(1.) IN these appeals the Court is called upon to decide the effect of the will of one Sundaram, who died in the month of July 1983. The testator had two sons, Shanmugam and Sethuraman, and a daughter, the plaintiff in the two suits which have given rise to the appeals. Shanmugam predeceased his father. He left a widow Swar -navalli, but no issue. Sethuraman died on 23rd February 1936 and Swarnavalli in March 1940. Sundaram executed a will dated 29th January 1933 in which he purported to leave for charitable purposes the net income of the properties described in the document, after deducting certain sums for the maintenance of his son Sethuraman and his daughter -in -law Swarnavalli. The properties were described by the testator as being his own. One of the questions in the appeals is whether the properties belonged to the joint family. Another question is assuming that the testator had the right to dispose of the properties by a will, whether the directions amounted to a dedication to charitable uses or merely created a charge for such uses. It is quite clear that the testator intended that Sethuraman and Swarnavalli should act as trustees of the charities mentioned in the will, and that they did so act has been found as a fact. It is also said on behalf of the appellants that even if the properties belonged to the joint family, as the Subordinate Judge has found, the plaintiff is not in a position to challenge the validity of the endowments as Sethuraman accepted as being valid the provisions of the will and acted as a trustee of the charities named therein.

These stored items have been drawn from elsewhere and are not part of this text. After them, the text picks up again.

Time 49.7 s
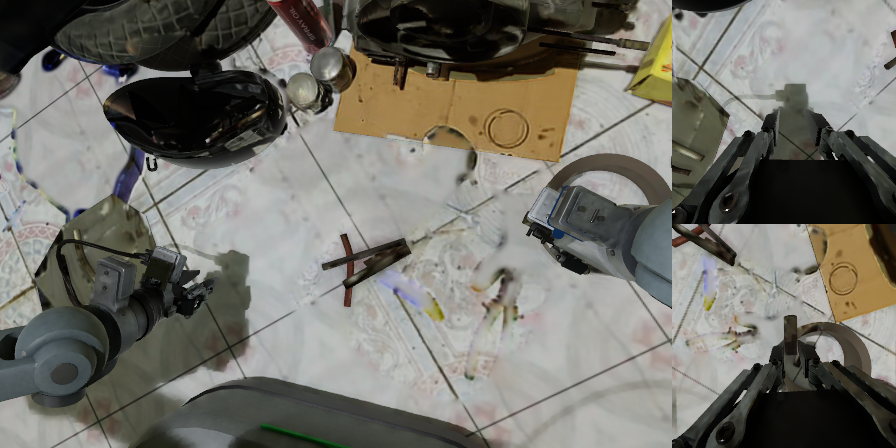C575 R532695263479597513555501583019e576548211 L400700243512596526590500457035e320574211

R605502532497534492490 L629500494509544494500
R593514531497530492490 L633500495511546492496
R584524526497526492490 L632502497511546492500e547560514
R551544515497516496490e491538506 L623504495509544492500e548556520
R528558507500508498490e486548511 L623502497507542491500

(2.) IN O.S. No. 90 of 1942, filed on 18th November 1942, namely, two years and eight months after the death of Swarnavalli, the plaintiff claimed the estate as the heir of her brother on the basis that the will was invalid She averred that her father had torn up the will. This allegation was entirely false and it is now accepted on her behalf that her father did leave the will relied upon by the defendants and that it was executed by him when in full possession of his faculties. In this suit the plaintiff sought to set aside certain alienations of properties covered by the will for which Swarnavalli was responsible when she was acting as the sole trustee of the charities declared in the will after her husband's death. Appeal No. 113 of 1944 is from the decree passed in O.S. No. 90 of 1942. The appellants are defendants 5 and 6, who are two of the alienees. The plaintiff filed Order Section No. 15 of 1943 to recover another lot of property alleged by her to belong to her father's estate. It was in the possession of defendant 2, who claimed to be a usufructuary mortgagee of it. The mortgage had been created by Swarnavalli after her husband's death and the plaintiff said that it was invalid. The suit was decreed and Appeal No. 43C of 1914 is the result. The two suits were dealt with in a common judgment. The appeals can also be dealt with together.
(3.) IN the first place, we will deal with the question whether the properties covered by the will belonged to the testator in his own right or whether they belonged to the joint family. The testator was a carpenter and as such did not earn more than Re. 1 -8 -0 per diem. His father was one Nallaperumai who died many years ago. Nallaperumal had another son, Ramalingam. When Nallaperumal died he left property which became ancestral property in the hands of his sons. In 1903 the sons decided to separate. The movable properties of the joint family were partitioned in that year. Sundaram's share of these properties amounted to Rs. 3500, represented by debts due to the joint family. In 1306 the immovable properties were partitioned and to Sundaram was allotted property valued in the deed of partition at as. 1200. The learned Subordinate Judge says that this was probably an undervaluation. While we can well believe this to be the case, we will assume that it was its true value. Therefore, by 1907 Sundaram became the owner of what was ancestral property to the value of Rs. 4700. Admittedly he carried on a money -lending business. He could only have carried on this business with what he had received in the partition with his brother. Certainly his earnings as a carpenter would not have been sufficient to provide the capital for a money -lending business. He was obviously of a thrifty nature. In addition to money -lending he conducted chit funds in his own name, but here again the capital required for them could only have come from the nucleus of the ancestral properties and what he had made out of them. It was not until 1917 that he was in a position to buy the first of the immovable properties which stood in his name at the time of his death. The value of these properties was some Rs. 38,000. The Subordinate Judge has hold that they must have been acquired out of the nucleus of the ancestral properties which fell to Sundaram's share in the partition with his brother. With this opinion we are in full agreement. He had no capital apart from that which came to him in 1903 and 1906. The ancestral properties which he received in these years provided a sufficient nucleus for the acquisition in the course of years of the properties in suit and therefore the burden of proving that they belonged to the testator in his own right lay upon the appellants. They have certainly not discharged the burden.